Встречал я у него и очень образованного, знаменитого ученого-иезуита, благообразного историка Валишевского, известного собирателя Пушкинского музея Онегина (он был чьим-то незаконным сыном и из-за культа Пушкина присвоил себе эту фамилию) и прославленного в то время испанского художника Зулуага, слава которого впоследствии померкла, но который тогда был очень в моде. Много было интересных встреч у Ивана Ивановича. Он был блестяще образованный, начитанный, приятный саркастический собеседник и своими рассказами о парижской жизни, о художниках он многое дополнял к тому, что мы лишь мельком сами могли воспринять от Парижа в эту поездку.
Он поражал своей нервностью, часто желчностью, причину этого мы узнали, вернувшись в Мюнхен. Наделав большие долги, он был вынужден продать свою любимую коллекцию Гойя и надеялся выручить таким образом крупную сумму. Каков был его ужас, когда картины Гойя, столь нам знакомые, все оказались ловкой подделкой. Несчастный не выдержал этого удара и от разочарования отравился цианистым калием в комнате, где мы провели с этим интереснейшим человеком столько приятных часов.
Париж по случаю выставки был в то время особенно и ослепительно наряден и оживлен. Как видение из другого мира, мимо нас проносились нарядные коляски с элегантными дамами и знаменитыми кокотками, похожими на райских птиц, которых прохожие знали по имени. Вспоминается выезд с чудными лошадьми Отеро и красавицы Льян де Пужи. Изменив свою личину и скрываясь в глубине закрытых автомобилей, теперь они более не украшают своим красочным видением парижских улиц. Скучно стало, серо и уныло без этих пестрых шляп, развевающихся перьев, изумительных по роскоши платьев с модными тогда пелеринами, кружевами и боа и без чудных лошадей, увозивших парижских модниц к вечеру в Булонский лес, когда Елисейские Поля и триумфальная арка золотятся лучами вечернего солнца.
Мы ели свой сыр, обедали с богемой в дешевых кабачках и, видя, что карманы пустеют, забежав напоследок в Сорбонну и Пантеон поглядеть на красивые фрески Пювис де Шаванна, преисполненные впечатлений, - сели в III класс и вернулись в наш милый, тихий Мюнхен, показавшийся нам глухой провинцией.
Всё виденное в Париже и огромное впечатление, которое на нас произвели импрессионисты и пуэнтиллисты (явившиеся для нас, как я сказал, откровением), весь пленэристический уклон в живописи, само собой разумеется, не могли не оставить глубокого следа в нашем художественном сознании и не влиять на нашу дальнейшую работу.
Тут Грабарь, в качестве педагога, свихнулся, в силу неустойчивости своих художественных воззрений, импульсивности и молодости, хотя он был значительно старше нас.

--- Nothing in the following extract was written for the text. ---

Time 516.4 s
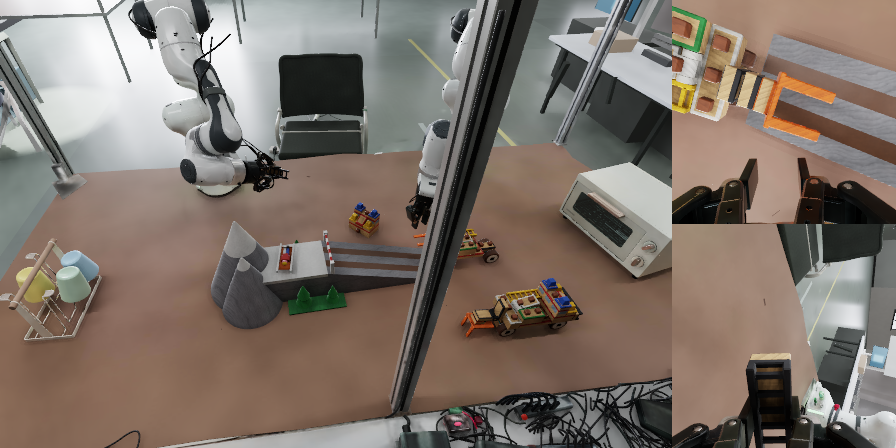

Личное его увлечение было одно, но увлечение у педагога не всегда безвредно. Он сам, так сказать, сошел с рельс, по которым раньше катился в сторону Веласкеза, классиков, отчасти Вистлера, и увлек прицепленные к нему вагоны - Треймана и меня. На Траубенберге, как скульпторе, это, конечно, не могло сказаться.

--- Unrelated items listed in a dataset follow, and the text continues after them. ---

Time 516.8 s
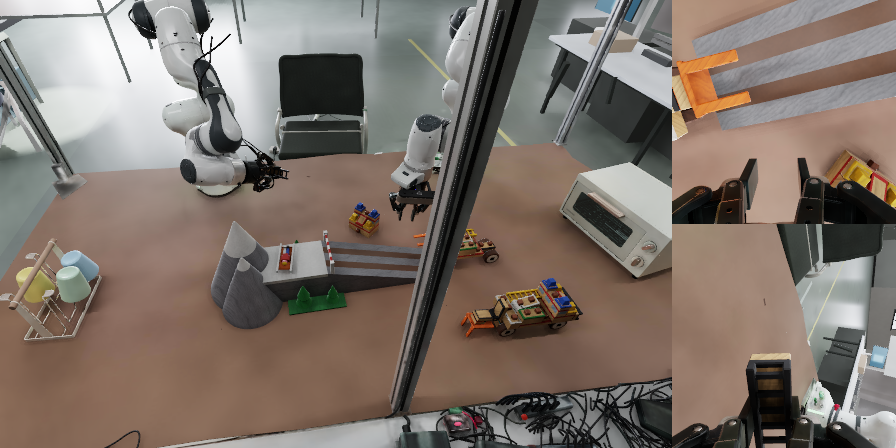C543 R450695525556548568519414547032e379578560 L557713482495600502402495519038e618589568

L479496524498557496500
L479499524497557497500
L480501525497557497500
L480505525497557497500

Он рьяно метнулся в сторону разложения красок, и, вопреки своему прежнему непостоянству, проявленному в смысле различных технических опытов, в этом новом увлечении остался верен до самого последнего времени своей живописи, когда мне пришлось видеть его работы. Став чем-то, вроде Сиданера, он попутно повел по тому же направлению нас - своих учеников.